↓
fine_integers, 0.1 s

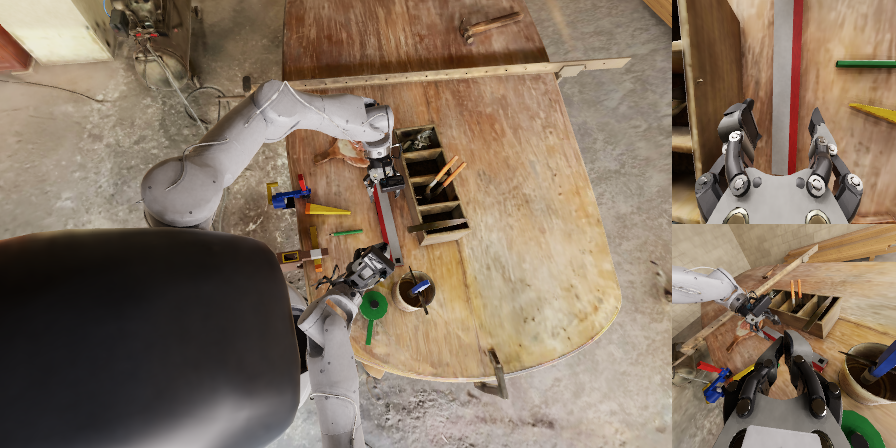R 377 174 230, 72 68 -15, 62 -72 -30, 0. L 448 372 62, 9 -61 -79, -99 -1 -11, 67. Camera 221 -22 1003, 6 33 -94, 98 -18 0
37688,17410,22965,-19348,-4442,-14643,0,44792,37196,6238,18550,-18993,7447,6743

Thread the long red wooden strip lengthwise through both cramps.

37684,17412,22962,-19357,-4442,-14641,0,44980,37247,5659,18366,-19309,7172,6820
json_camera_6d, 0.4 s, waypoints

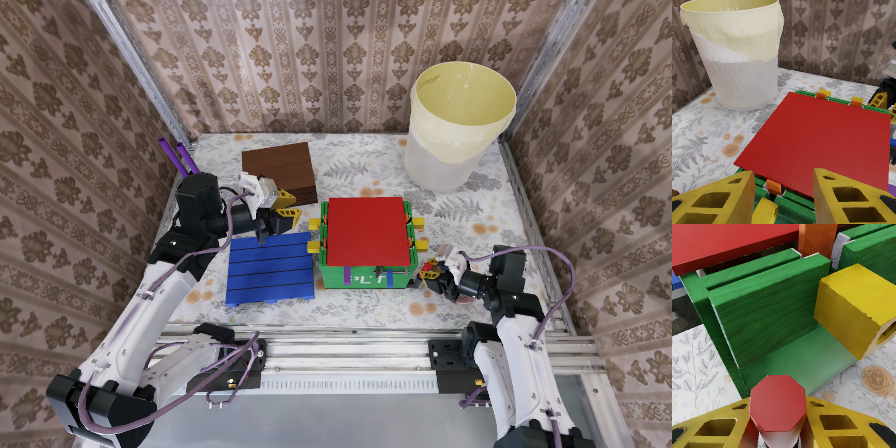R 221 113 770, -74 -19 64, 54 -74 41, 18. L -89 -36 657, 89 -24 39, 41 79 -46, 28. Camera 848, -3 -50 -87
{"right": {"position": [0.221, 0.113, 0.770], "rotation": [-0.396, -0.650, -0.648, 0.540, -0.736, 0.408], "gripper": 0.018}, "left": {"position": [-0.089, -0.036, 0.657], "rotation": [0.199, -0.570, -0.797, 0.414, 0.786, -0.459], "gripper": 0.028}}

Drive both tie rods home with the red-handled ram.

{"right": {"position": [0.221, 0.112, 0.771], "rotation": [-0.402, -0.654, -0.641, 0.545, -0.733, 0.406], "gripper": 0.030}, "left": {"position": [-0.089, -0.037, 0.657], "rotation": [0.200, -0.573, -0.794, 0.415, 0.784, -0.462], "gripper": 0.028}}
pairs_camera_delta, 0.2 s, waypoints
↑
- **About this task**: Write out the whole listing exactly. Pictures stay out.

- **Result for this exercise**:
fine_integers, 0.1 s

R 377 174 230, 72 68 -15, 62 -72 -30, 0. L 448 372 62, 9 -61 -79, -99 -1 -11, 67. Camera 221 -22 1003, 6 33 -94, 98 -18 0
37688,17410,22965,-19348,-4442,-14643,0,44792,37196,6238,18550,-18993,7447,6743

Thread the long red wooden strip lengthwise through both cramps.

37684,17412,22962,-19357,-4442,-14641,0,44980,37247,5659,18366,-19309,7172,6820
json_camera_6d, 0.4 s, waypoints

R 221 113 770, -74 -19 64, 54 -74 41, 18. L -89 -36 657, 89 -24 39, 41 79 -46, 28. Camera 848, -3 -50 -87
{"right": {"position": [0.221, 0.113, 0.770], "rotation": [-0.396, -0.650, -0.648, 0.540, -0.736, 0.408], "gripper": 0.018}, "left": {"position": [-0.089, -0.036, 0.657], "rotation": [0.199, -0.570, -0.797, 0.414, 0.786, -0.459], "gripper": 0.028}}

Drive both tie rods home with the red-handled ram.

{"right": {"position": [0.221, 0.112, 0.771], "rotation": [-0.402, -0.654, -0.641, 0.545, -0.733, 0.406], "gripper": 0.030}, "left": {"position": [-0.089, -0.037, 0.657], "rotation": [0.200, -0.573, -0.794, 0.415, 0.784, -0.462], "gripper": 0.028}}
pairs_camera_delta, 0.2 s, waypoints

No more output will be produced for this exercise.